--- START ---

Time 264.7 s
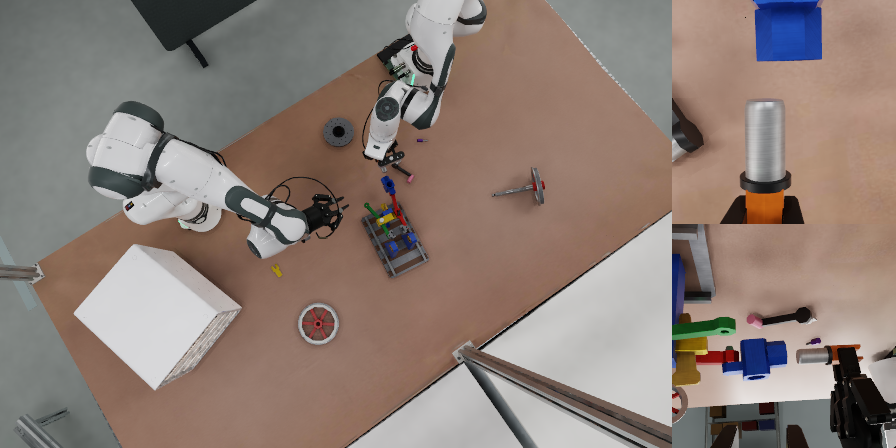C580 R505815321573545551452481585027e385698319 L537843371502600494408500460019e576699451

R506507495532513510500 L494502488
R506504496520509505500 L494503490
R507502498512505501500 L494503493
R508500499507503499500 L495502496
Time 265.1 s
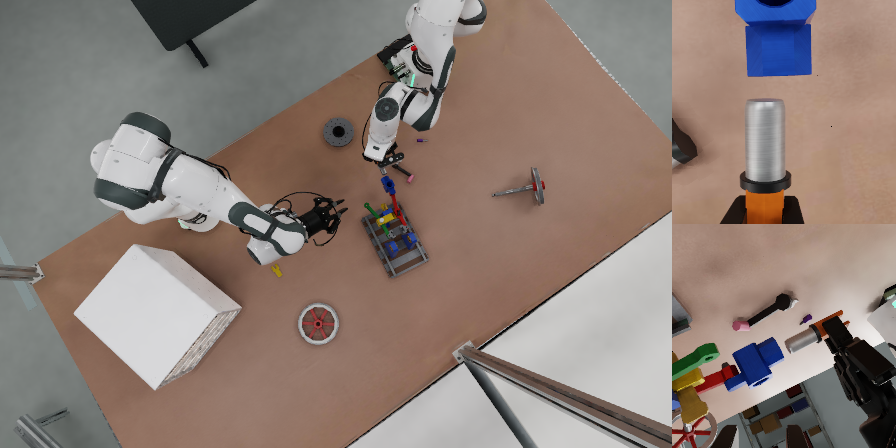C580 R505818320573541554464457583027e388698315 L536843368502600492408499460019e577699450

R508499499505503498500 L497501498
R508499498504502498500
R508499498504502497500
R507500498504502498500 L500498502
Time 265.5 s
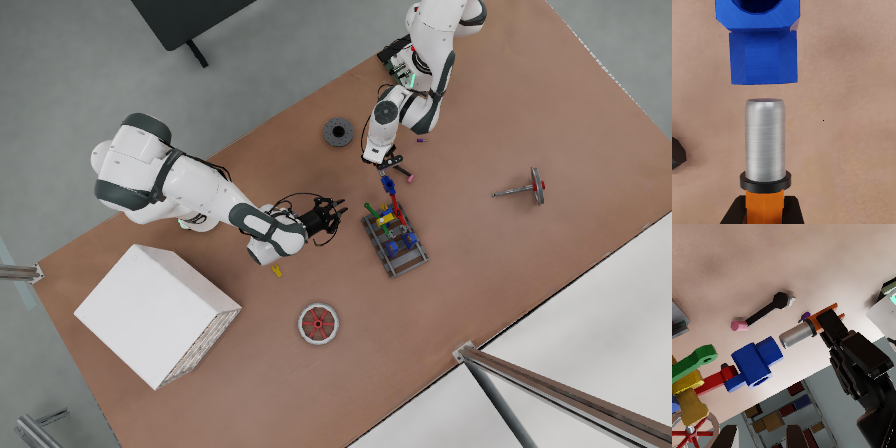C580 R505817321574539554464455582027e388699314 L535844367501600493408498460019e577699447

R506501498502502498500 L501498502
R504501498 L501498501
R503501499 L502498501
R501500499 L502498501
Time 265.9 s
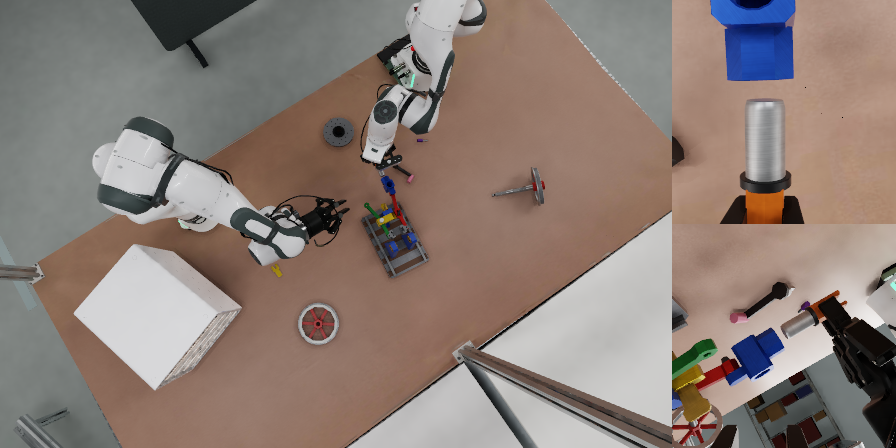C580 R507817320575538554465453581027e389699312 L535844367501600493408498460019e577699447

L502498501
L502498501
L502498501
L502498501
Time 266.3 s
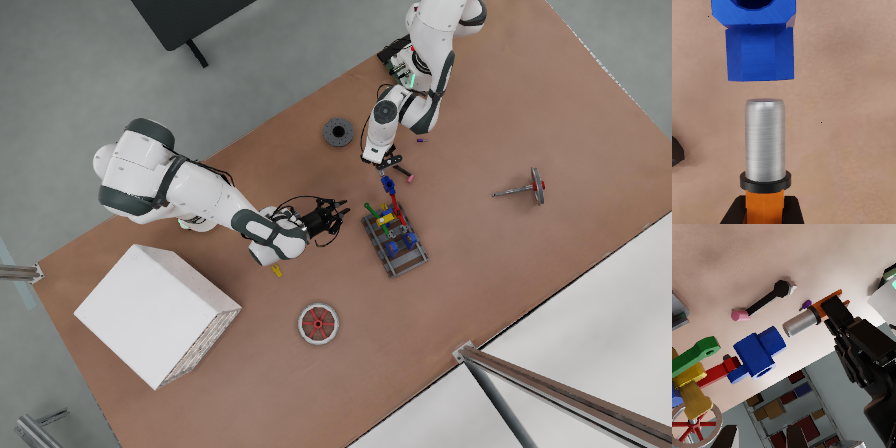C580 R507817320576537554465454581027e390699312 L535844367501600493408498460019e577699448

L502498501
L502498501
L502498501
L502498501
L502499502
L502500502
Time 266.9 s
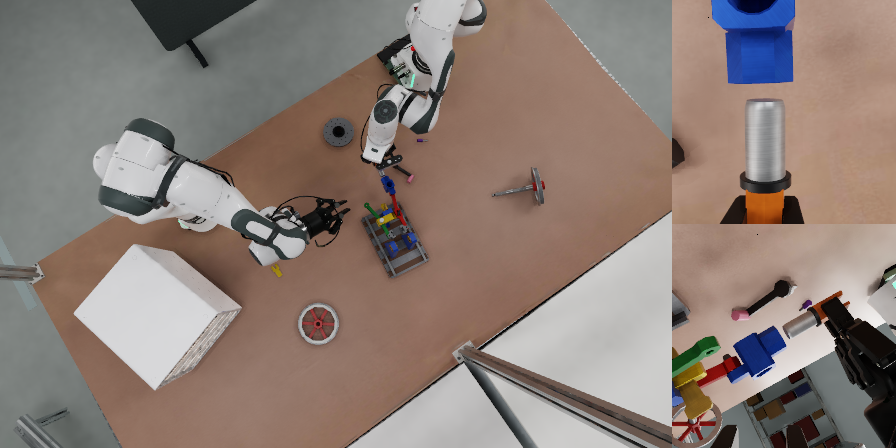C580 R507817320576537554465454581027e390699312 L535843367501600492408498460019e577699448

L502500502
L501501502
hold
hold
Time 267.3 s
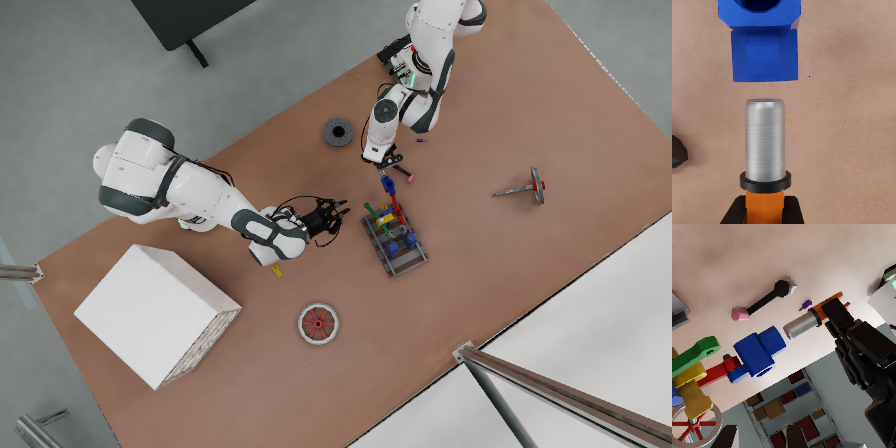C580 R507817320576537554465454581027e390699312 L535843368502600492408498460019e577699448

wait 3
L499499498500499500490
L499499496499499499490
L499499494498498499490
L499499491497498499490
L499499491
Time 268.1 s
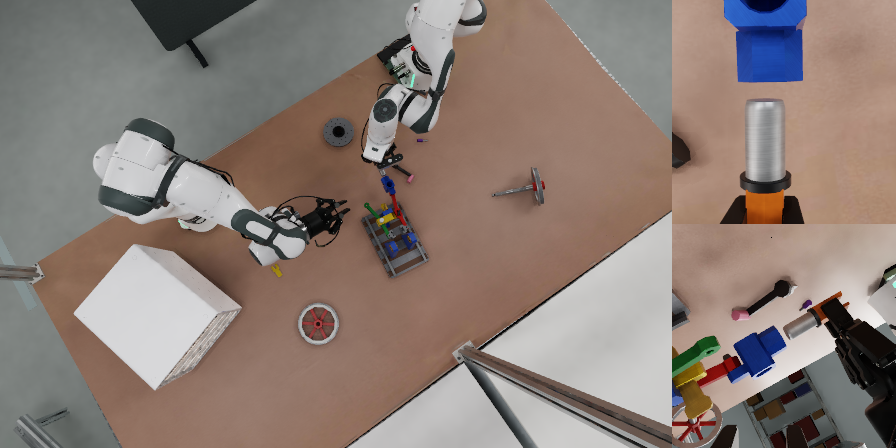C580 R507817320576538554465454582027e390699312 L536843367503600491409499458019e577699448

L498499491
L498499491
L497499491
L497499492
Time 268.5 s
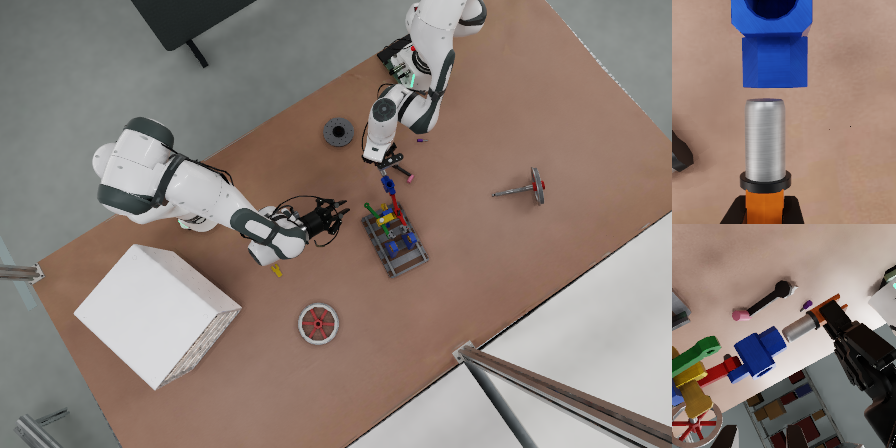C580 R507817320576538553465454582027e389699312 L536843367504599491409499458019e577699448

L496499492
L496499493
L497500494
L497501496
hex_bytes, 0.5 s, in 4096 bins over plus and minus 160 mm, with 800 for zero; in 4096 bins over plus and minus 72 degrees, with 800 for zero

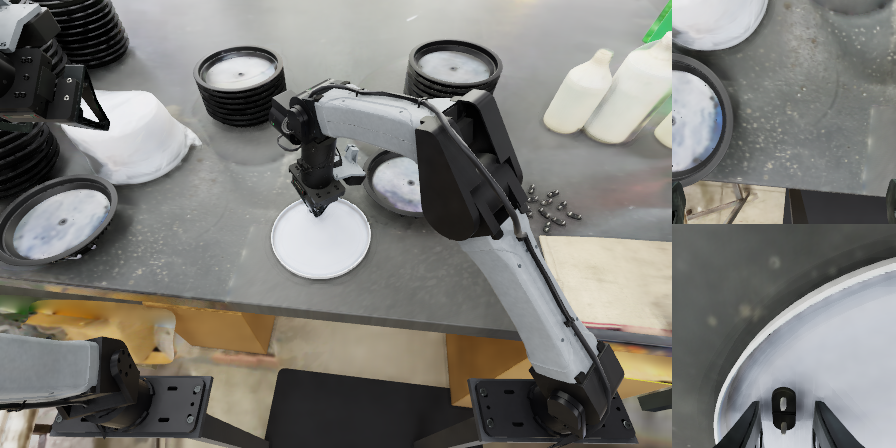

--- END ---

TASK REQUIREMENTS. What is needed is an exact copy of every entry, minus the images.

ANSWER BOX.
Time 264.7 s
C580 R505815321573545551452481585027e385698319 L537843371502600494408500460019e576699451

R506507495532513510500 L494502488
R506504496520509505500 L494503490
R507502498512505501500 L494503493
R508500499507503499500 L495502496
Time 265.1 s
C580 R505818320573541554464457583027e388698315 L536843368502600492408499460019e577699450

R508499499505503498500 L497501498
R508499498504502498500
R508499498504502497500
R507500498504502498500 L500498502
Time 265.5 s
C580 R505817321574539554464455582027e388699314 L535844367501600493408498460019e577699447

R506501498502502498500 L501498502
R504501498 L501498501
R503501499 L502498501
R501500499 L502498501
Time 265.9 s
C580 R507817320575538554465453581027e389699312 L535844367501600493408498460019e577699447

L502498501
L502498501
L502498501
L502498501
Time 266.3 s
C580 R507817320576537554465454581027e390699312 L535844367501600493408498460019e577699448

L502498501
L502498501
L502498501
L502498501
L502499502
L502500502
Time 266.9 s
C580 R507817320576537554465454581027e390699312 L535843367501600492408498460019e577699448

L502500502
L501501502
hold
hold
Time 267.3 s
C580 R507817320576537554465454581027e390699312 L535843368502600492408498460019e577699448

wait 3
L499499498500499500490
L499499496499499499490
L499499494498498499490
L499499491497498499490
L499499491
Time 268.1 s
C580 R507817320576538554465454582027e390699312 L536843367503600491409499458019e577699448

L498499491
L498499491
L497499491
L497499492
Time 268.5 s
C580 R507817320576538553465454582027e389699312 L536843367504599491409499458019e577699448

L496499492
L496499493
L497500494
L497501496
hex_bytes, 0.5 s, in 4096 bins over plus and minus 160 mm, with 800 for zero; in 4096 bins over plus and minus 72 degrees, with 800 for zero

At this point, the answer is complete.